Recently at the Game Developers Conference as well as at NVIDIA's launch of the GeForce 6/NV40, one of the highlights of both events was the demonstration of Epic Games' next-generation engine called UnrealEngine3 (UE3 for short). Although the engine is still about 2 years away from completion, its public showing in its current state left almost everyone in awe of the technologies showcased and as explained in snippets by Epic's co-founder Tim Sweeney.

We took the opportunity afforded by Tim, having recently informed this interviewer that further discussions of the game engine is possible after both events, by asking him in a little more about UnrealEngine3.

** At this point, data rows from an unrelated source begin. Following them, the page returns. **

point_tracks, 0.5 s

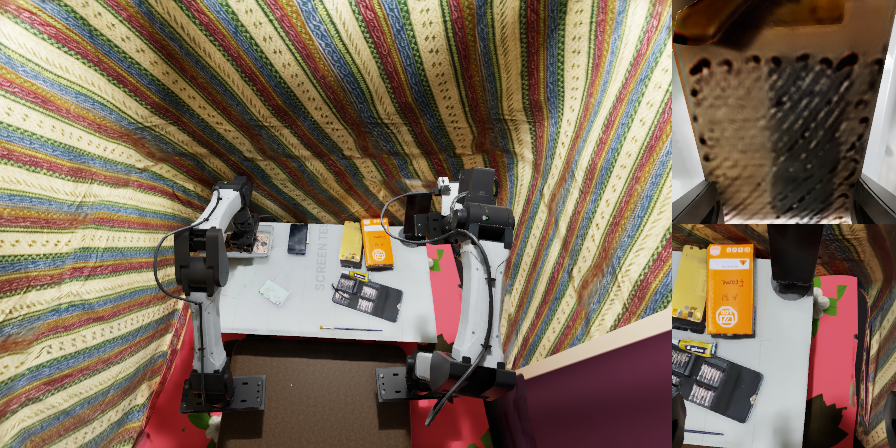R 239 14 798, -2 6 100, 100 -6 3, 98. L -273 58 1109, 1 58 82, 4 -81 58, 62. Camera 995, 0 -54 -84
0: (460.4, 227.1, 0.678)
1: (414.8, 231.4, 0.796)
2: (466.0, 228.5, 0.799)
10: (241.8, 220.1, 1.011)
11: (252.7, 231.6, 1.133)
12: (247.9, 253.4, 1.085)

You have said that UE3 will target DX9-based video cards as the absolute lowest denominator, even to the point of saying DX9 cards such as the GeForceFXs and Radeon 9x00s will be brought to their knees in terms of performance. Using Valve's yet-to-be-available Half Life 2 as an example, will UE3 be at all scalable starting from lesser-than-DX9-level video cards (by making available, perhaps, DX7 and/or DX8 paths) or did you really mean what you said, i.e. nothing but a DX9 video card will be able to run UE3-based games? If the latter is the case, you are saying you are not worried at all by gamers that, by the time UE3-games are made available, still own pre-DX9 (like the GeForce3 or Radeon 8500) video cards?

DirectX9 is our minimum hardware target for Unreal Engine 3. A great deal of generalization, improvement, and even simplification has been made possible by eliminating legacy code paths and formulating all rendering around fully-general pixel shader programs.

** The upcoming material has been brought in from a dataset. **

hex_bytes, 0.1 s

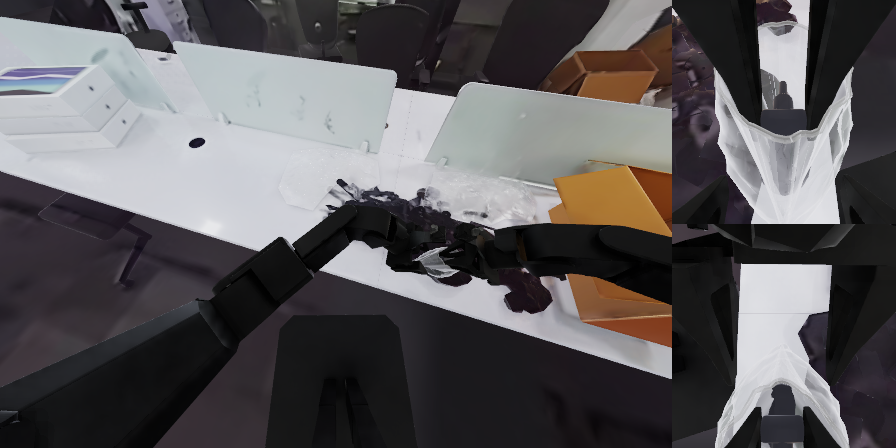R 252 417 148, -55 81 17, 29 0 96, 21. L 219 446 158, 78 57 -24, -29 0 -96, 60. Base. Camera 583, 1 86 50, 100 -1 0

on the next-generation UnrealEngine3

"A major design goal of Unreal Engine 3 is that designers should never, ever have to think about "fallback" shaders..."

Tim Sweeney
Epic Games

If we were going to ship a PC game on UE3 this year, we certainly would have aimed lower, since those GeForce4 MX's are very prevalent on very low-end PC's today. But we're looking further ahead, and as a result Unreal Engine 3 has become a great engine for next-generation console games and PC games aimed at the mass market in early 2006.

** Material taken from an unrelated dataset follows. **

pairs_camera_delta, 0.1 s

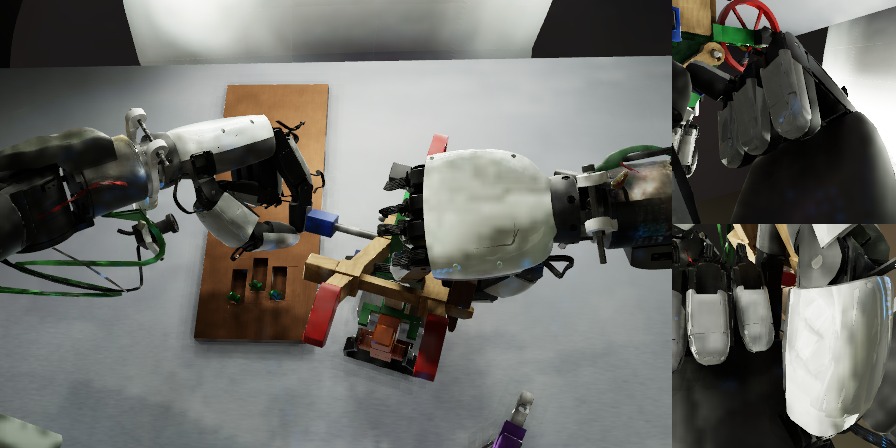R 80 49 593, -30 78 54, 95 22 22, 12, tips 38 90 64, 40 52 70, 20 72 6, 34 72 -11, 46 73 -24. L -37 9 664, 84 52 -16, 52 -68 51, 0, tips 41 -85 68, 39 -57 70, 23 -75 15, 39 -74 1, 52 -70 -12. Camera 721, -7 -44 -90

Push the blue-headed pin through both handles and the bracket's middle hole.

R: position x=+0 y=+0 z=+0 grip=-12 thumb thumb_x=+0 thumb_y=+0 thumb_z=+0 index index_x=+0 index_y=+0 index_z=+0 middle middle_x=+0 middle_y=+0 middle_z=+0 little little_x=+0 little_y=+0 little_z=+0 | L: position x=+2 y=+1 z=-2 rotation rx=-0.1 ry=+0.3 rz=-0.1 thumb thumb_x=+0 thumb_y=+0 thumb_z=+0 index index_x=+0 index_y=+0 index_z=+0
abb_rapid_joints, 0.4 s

NVIDIA's latest GeForce 6 series of video cards has support for Shader Model 3.0 which is exposed, but not useable, in the publicly available version of DirectX9.0b. With an anticipated release of a revision of DX9 that allows the use of SM 3.0, could you tell us what are the more interesting and useable advantages SM3.0 offers over the current SM 2.0 model? Referencing the two public demos of UE3, what kind of pixel and vertex shader 3.0 were used?

PS 3.0 utilizes a wide range of optimizations, from 64-bit frame-buffer blending to looping and dynamic conditionals for rendering multiple light interactions in a single pass without requiring a combinatorical explosion of precompiled shaders.

Our pixel shaders in the Unreal Engine 3 demos are typically 50-200 instructions in length, and are composed from a wide range of artist-controlled components and procedural algorithms.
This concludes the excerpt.